Pic FUD – Trusted Nodes
Doom rocked Twitter this Sunday like no other day we’ve seen in quite a long time.
Luckily, Sunday is for rest, so many may not have paid attention to it, but a certain combination of blockchain “analytics” and hobbyists provided a mix like no other.
First, there was this “hack” by FTX. The only evidence provided for such a hack was that the coins had moved. Moreover, FTX’s Telegram channel said it was a hack.
Now, apparently, this is officially confirmed by FTX’s new liquidator stating “unauthorized access to certain assets has occurred”.
Yet under the circumstances, a hack in the truest sense of the word must compete with hypothetical speculation about potential employee shenanigans.
In this regard, Kraken announced that it has frozen accounts officially linked to FTX and Alameda.
Of course, this “hack” can also be due to those who help the liquidator with the crypto aspect, not being very helpful.
The liquidator, who calls himself Ryne Miller, rather than John J. Ray III, is an attorney who handled the Enron unravelingtherefore probably not familiar with crypto.

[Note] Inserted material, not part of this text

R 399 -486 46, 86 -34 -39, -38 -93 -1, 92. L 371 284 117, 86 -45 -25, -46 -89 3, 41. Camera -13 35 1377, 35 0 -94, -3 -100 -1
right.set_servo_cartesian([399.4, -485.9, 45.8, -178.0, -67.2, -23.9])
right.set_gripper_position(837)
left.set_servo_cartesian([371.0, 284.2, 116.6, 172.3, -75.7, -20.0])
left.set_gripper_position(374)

Not that any of this matters too much as far as the market is concerned since everyone knows FTX is a mess, but it should be emphasized that there is no right or wrong requirement in fear, uncertainty and doubt (FUD).
The best FUD is of course based on what is true, preferably exaggerated and sometimes framed, such as the mistaken transfer of 320,000 eth from Crypto.com to Gate.io.
This was enough to lead to massive withdrawals of the exchange, with blockchain screenshots of $1 billion transactions to FTX, later clarified by Crypto.com as actually representing only $10 million in exposure.
Facts matter, even when delayed, but the intense fate-based speculation has hopefully reached its peak. A bitcoin trader put it well:
“It’s like every misinformed shitcoiner scouring transactions on various blockchains looking for anything that seems odd.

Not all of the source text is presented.